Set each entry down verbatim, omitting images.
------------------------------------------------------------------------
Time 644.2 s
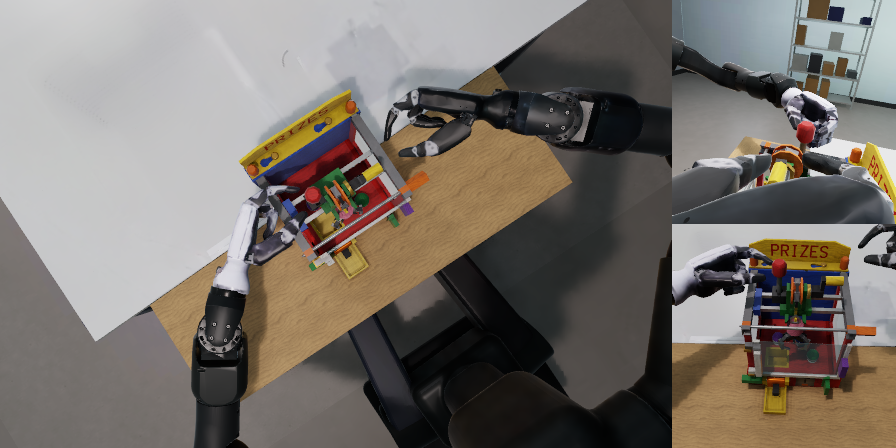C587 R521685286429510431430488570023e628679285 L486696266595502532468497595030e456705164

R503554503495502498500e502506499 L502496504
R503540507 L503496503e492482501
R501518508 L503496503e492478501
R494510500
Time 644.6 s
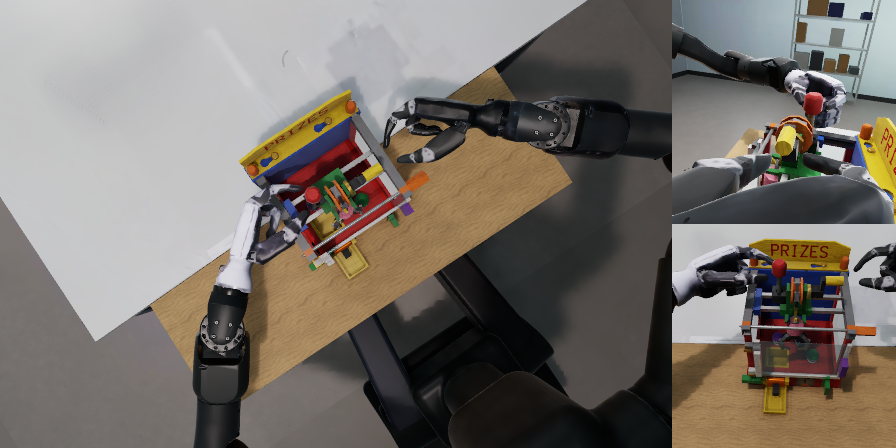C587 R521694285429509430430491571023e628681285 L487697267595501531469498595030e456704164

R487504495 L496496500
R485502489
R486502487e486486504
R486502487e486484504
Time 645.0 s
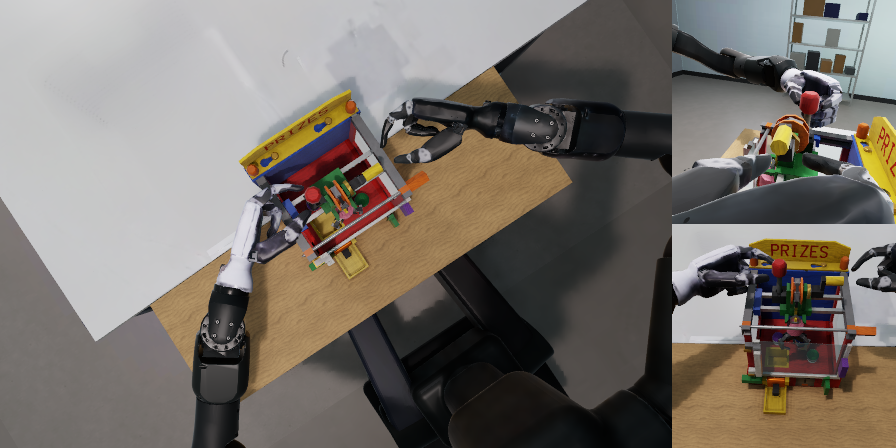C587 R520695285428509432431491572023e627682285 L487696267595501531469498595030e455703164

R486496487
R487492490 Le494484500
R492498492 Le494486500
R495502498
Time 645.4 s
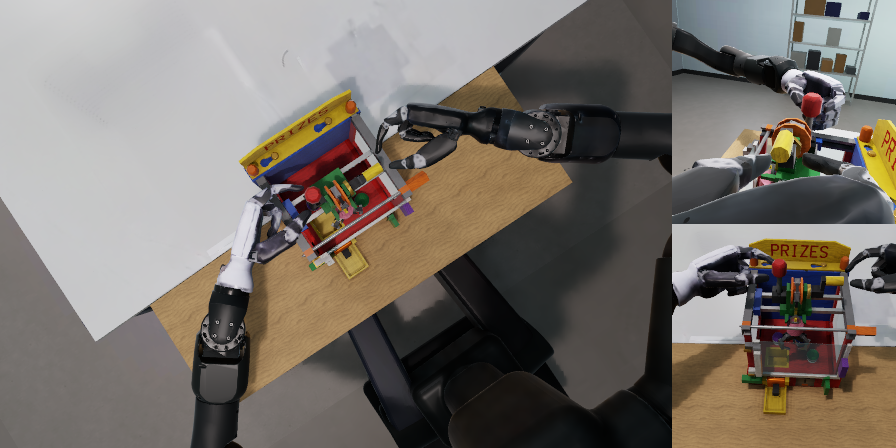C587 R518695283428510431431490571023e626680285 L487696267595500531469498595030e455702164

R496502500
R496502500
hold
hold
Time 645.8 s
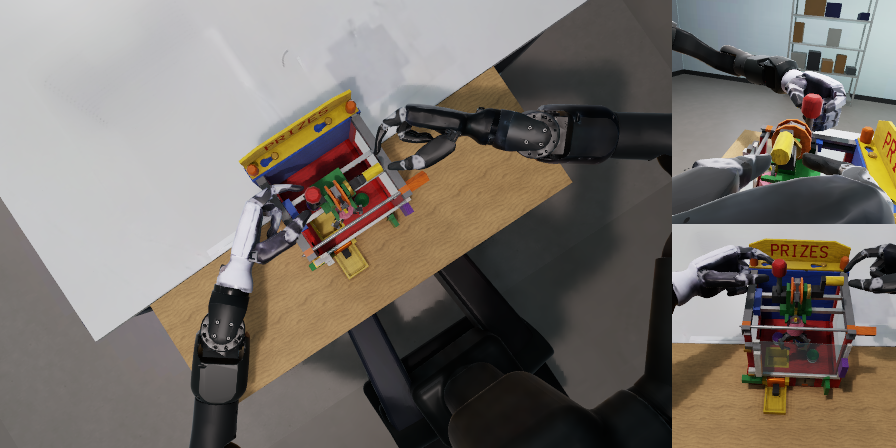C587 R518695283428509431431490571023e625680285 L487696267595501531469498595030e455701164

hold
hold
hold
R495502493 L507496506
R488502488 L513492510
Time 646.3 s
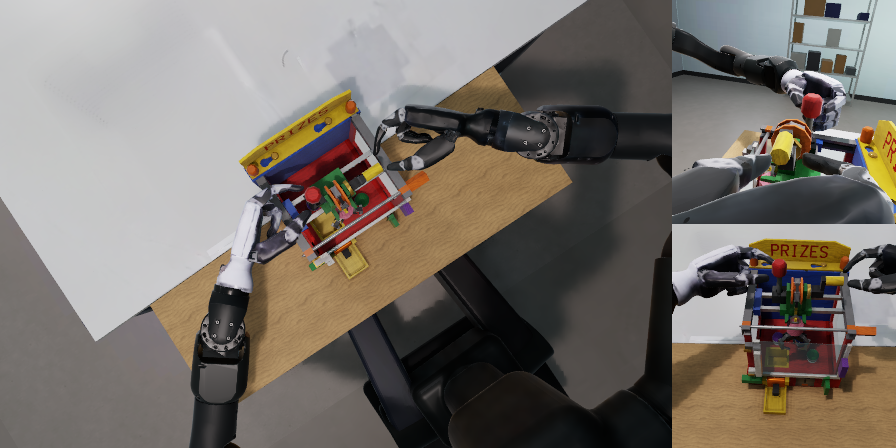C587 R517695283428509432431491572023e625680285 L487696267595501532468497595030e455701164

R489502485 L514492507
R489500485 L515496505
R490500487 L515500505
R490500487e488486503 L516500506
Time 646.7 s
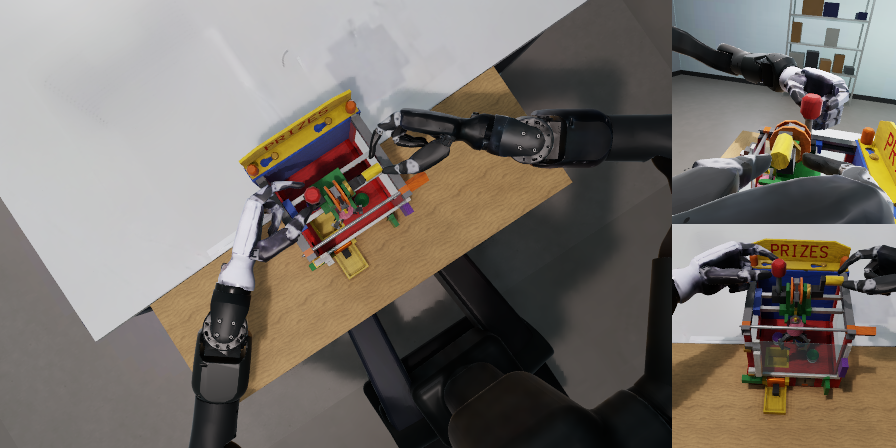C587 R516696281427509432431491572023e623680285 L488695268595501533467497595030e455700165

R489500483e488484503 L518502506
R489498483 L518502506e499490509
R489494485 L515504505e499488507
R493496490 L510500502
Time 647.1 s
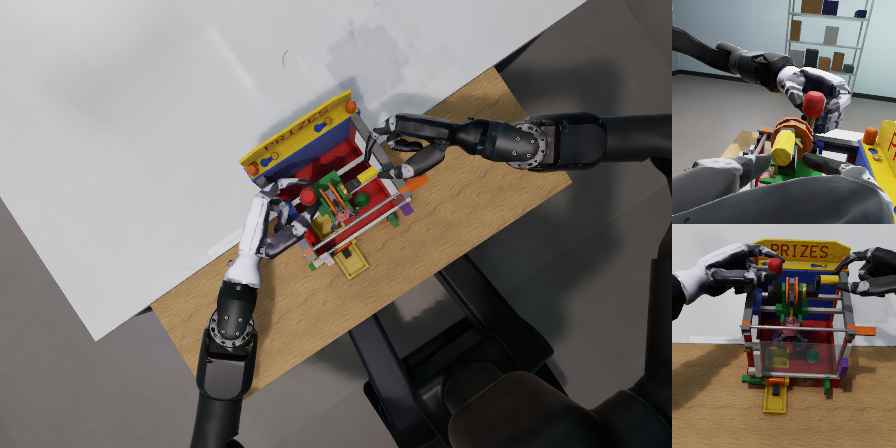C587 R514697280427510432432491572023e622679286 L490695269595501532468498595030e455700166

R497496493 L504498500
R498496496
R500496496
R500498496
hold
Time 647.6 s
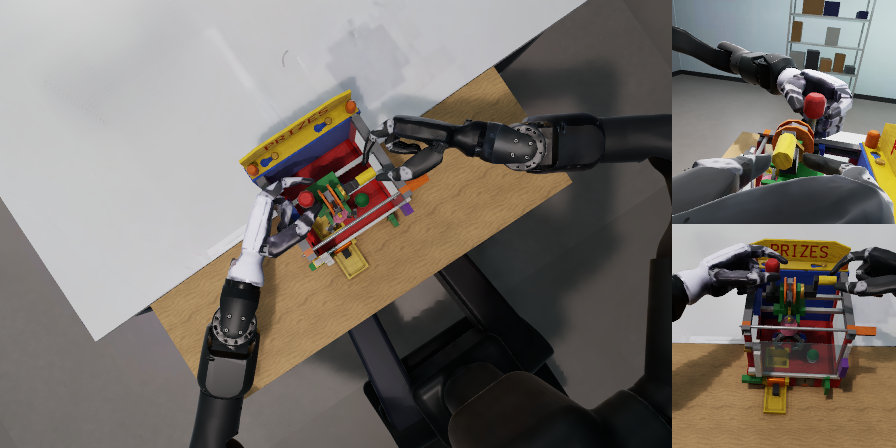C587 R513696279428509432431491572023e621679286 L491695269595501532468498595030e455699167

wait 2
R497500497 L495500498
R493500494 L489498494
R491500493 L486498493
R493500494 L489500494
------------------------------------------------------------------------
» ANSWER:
Time 644.2 s
C587 R521685286429510431430488570023e628679285 L486696266595502532468497595030e456705164

R503554503495502498500e502506499 L502496504
R503540507 L503496503e492482501
R501518508 L503496503e492478501
R494510500
Time 644.6 s
C587 R521694285429509430430491571023e628681285 L487697267595501531469498595030e456704164

R487504495 L496496500
R485502489
R486502487e486486504
R486502487e486484504
Time 645.0 s
C587 R520695285428509432431491572023e627682285 L487696267595501531469498595030e455703164

R486496487
R487492490 Le494484500
R492498492 Le494486500
R495502498
Time 645.4 s
C587 R518695283428510431431490571023e626680285 L487696267595500531469498595030e455702164

R496502500
R496502500
hold
hold
Time 645.8 s
C587 R518695283428509431431490571023e625680285 L487696267595501531469498595030e455701164

hold
hold
hold
R495502493 L507496506
R488502488 L513492510
Time 646.3 s
C587 R517695283428509432431491572023e625680285 L487696267595501532468497595030e455701164

R489502485 L514492507
R489500485 L515496505
R490500487 L515500505
R490500487e488486503 L516500506
Time 646.7 s
C587 R516696281427509432431491572023e623680285 L488695268595501533467497595030e455700165

R489500483e488484503 L518502506
R489498483 L518502506e499490509
R489494485 L515504505e499488507
R493496490 L510500502
Time 647.1 s
C587 R514697280427510432432491572023e622679286 L490695269595501532468498595030e455700166

R497496493 L504498500
R498496496
R500496496
R500498496
hold
Time 647.6 s
C587 R513696279428509432431491572023e621679286 L491695269595501532468498595030e455699167

wait 2
R497500497 L495500498
R493500494 L489498494
R491500493 L486498493
R493500494 L489500494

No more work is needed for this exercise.